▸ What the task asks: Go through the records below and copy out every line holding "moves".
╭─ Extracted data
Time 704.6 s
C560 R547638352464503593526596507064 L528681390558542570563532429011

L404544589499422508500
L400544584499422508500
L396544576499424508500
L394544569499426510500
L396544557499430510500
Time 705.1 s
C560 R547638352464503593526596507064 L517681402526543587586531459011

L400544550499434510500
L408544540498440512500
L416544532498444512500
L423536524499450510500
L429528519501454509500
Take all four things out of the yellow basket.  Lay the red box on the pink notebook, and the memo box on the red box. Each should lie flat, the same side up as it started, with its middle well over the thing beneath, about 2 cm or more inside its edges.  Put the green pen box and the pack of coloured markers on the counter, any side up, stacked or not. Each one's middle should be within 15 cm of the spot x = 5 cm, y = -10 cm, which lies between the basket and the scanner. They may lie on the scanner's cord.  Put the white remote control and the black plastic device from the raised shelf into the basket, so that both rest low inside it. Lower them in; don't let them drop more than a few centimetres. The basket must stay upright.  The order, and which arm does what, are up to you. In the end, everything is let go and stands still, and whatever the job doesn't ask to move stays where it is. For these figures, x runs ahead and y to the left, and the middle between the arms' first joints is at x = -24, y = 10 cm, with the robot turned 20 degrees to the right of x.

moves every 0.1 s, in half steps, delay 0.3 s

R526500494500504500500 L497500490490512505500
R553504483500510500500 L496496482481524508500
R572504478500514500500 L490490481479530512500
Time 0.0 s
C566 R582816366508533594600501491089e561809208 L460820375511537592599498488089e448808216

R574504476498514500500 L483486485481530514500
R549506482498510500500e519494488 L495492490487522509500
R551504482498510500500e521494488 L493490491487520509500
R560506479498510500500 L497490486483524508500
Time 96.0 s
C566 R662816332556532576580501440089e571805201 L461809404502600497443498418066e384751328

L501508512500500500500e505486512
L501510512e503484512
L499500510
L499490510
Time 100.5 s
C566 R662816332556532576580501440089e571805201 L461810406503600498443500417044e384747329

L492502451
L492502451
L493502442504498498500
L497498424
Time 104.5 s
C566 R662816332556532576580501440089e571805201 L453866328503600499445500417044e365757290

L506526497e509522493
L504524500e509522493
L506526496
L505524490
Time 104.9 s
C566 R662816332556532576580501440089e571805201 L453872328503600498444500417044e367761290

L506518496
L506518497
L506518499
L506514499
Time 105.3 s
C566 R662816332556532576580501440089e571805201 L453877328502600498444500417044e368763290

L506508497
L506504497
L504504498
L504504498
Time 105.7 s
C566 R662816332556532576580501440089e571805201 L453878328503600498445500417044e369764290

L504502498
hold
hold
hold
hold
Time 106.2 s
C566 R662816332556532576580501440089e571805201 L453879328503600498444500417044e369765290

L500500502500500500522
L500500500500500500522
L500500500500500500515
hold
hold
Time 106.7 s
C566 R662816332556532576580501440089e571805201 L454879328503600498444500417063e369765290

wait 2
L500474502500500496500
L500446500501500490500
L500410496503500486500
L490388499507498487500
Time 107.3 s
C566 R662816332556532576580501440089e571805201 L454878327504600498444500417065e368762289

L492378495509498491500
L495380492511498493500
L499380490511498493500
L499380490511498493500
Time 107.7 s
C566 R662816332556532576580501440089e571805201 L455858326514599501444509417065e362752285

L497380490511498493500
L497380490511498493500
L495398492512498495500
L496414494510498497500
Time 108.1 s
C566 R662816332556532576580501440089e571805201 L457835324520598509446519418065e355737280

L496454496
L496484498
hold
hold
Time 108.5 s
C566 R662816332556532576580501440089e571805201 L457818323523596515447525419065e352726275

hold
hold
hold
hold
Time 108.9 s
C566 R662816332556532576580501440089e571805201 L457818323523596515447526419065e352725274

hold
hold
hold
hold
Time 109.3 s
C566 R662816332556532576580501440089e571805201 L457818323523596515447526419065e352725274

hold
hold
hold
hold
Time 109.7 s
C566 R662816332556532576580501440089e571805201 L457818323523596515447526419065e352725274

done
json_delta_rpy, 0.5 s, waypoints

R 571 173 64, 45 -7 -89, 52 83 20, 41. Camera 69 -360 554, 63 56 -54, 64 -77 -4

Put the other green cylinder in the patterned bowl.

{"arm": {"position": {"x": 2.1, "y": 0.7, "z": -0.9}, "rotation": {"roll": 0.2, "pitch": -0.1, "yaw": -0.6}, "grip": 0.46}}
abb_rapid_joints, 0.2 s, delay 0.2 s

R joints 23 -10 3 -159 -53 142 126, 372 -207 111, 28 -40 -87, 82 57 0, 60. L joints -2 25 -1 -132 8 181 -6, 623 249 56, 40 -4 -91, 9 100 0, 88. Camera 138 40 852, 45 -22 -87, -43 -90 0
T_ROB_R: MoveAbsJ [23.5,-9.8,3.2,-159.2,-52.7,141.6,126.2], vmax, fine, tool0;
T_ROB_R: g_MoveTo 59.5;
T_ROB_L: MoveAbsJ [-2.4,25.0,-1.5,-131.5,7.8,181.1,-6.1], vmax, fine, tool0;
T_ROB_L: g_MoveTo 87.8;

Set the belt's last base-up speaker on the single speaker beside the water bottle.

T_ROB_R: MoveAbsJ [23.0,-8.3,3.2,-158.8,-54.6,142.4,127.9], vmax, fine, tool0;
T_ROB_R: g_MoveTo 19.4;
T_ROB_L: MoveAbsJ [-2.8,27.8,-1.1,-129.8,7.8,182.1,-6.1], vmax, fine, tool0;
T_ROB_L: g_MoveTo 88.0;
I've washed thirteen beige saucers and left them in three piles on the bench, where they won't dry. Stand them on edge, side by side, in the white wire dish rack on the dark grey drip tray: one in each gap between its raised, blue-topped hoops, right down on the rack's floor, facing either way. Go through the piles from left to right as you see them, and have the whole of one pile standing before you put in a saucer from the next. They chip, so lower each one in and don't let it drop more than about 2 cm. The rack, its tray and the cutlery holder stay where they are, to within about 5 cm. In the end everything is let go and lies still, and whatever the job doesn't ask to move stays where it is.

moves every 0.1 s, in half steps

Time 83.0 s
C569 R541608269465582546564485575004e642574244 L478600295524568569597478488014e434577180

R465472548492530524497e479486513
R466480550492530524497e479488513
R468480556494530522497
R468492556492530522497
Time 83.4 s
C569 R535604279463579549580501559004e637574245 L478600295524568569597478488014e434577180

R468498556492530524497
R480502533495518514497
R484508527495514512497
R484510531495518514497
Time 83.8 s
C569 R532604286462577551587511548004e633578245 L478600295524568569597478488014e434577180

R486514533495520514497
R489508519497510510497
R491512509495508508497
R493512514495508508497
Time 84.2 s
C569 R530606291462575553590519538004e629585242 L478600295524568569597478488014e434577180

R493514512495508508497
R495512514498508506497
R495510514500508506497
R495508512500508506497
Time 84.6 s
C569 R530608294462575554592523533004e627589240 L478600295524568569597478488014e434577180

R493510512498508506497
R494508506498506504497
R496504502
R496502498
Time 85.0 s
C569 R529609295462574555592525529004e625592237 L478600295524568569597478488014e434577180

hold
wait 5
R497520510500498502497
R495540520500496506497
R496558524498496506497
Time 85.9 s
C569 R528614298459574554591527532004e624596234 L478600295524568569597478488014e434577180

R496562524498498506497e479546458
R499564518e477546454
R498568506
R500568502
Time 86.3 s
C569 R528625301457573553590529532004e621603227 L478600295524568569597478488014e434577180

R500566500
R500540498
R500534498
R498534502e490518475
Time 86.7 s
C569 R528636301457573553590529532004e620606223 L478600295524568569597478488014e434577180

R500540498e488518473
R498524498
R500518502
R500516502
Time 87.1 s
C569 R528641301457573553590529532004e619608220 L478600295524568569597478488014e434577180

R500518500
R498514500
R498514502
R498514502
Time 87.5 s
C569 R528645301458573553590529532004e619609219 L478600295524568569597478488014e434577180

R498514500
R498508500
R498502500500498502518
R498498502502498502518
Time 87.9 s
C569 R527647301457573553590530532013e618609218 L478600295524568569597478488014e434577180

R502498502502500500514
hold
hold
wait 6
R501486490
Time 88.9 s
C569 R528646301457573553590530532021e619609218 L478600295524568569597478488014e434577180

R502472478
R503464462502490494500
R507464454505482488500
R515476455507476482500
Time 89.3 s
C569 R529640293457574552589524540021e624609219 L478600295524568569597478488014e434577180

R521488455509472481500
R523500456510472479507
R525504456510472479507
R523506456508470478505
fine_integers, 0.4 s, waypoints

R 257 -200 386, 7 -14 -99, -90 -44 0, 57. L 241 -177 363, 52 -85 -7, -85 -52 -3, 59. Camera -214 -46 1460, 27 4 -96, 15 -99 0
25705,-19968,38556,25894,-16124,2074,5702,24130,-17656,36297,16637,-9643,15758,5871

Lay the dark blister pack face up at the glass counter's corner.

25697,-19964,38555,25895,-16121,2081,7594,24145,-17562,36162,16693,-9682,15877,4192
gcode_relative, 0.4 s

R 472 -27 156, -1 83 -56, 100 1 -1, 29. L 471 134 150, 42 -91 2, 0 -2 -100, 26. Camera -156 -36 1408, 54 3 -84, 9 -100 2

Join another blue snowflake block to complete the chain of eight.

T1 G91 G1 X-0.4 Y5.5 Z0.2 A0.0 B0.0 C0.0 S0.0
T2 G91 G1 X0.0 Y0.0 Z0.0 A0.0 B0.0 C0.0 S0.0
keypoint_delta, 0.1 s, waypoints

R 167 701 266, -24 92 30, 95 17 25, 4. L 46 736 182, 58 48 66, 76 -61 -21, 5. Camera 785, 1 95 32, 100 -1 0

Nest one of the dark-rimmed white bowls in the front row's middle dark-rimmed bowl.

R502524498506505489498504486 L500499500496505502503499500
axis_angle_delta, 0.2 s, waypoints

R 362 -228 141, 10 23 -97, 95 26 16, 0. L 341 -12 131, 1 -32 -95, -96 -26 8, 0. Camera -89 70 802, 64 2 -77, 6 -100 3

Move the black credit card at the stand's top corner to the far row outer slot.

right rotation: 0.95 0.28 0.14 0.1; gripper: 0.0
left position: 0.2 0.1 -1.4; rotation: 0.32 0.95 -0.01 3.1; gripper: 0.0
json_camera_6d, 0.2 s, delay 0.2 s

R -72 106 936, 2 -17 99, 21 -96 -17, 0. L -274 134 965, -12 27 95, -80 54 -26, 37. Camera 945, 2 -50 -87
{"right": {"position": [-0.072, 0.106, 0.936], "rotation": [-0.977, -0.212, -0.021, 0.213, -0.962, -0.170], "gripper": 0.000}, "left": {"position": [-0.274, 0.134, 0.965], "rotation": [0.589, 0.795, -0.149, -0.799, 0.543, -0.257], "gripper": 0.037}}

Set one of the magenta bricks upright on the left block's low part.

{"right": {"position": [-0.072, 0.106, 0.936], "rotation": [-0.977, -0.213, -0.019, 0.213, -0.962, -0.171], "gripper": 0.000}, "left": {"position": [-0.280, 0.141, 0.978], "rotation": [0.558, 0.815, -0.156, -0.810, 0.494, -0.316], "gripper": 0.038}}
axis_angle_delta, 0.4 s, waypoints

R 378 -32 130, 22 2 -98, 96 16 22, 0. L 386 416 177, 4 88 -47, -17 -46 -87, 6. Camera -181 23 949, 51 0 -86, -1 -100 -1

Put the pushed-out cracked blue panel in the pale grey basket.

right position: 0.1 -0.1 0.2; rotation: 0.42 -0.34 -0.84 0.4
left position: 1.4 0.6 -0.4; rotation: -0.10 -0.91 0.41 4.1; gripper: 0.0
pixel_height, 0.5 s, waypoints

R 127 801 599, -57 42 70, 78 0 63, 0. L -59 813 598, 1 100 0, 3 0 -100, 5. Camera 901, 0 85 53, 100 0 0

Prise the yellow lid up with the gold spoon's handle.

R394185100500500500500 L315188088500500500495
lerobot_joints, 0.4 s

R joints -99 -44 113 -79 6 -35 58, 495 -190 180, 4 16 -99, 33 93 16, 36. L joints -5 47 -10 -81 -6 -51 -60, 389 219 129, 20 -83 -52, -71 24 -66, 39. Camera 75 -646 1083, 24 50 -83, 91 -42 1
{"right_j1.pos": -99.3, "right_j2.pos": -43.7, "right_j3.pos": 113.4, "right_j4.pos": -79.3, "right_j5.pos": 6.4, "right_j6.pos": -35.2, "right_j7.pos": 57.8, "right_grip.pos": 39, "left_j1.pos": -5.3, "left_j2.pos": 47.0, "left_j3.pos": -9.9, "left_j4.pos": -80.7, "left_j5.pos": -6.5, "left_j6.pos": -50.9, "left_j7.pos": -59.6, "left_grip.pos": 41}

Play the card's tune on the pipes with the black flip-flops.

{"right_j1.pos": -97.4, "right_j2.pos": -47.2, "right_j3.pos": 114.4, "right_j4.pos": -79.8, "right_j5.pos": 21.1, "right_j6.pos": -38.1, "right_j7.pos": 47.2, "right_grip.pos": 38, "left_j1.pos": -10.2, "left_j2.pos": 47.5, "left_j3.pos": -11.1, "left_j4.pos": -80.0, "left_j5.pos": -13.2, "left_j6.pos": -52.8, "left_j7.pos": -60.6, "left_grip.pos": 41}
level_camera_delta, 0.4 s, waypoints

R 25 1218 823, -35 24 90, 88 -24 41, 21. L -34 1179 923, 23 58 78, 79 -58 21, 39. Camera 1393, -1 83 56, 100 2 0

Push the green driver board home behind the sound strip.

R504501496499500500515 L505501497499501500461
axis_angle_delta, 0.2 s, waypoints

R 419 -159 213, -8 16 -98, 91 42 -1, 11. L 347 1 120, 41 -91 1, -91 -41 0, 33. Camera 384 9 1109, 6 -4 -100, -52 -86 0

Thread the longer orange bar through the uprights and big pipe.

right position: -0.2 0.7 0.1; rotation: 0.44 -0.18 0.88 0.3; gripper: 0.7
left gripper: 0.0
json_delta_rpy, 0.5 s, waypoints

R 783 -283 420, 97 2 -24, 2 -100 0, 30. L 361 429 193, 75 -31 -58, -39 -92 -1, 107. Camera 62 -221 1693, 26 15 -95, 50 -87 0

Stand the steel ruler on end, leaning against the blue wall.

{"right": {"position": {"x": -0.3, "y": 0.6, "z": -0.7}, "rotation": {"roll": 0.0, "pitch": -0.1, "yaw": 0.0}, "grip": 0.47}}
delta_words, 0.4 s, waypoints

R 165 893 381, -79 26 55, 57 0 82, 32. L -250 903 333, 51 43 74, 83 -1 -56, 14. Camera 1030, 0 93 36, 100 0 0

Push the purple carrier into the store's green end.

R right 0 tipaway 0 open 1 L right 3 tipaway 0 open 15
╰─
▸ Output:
moves every 0.1 s, in half steps, delay 0.3 s
moves every 0.1 s, in half steps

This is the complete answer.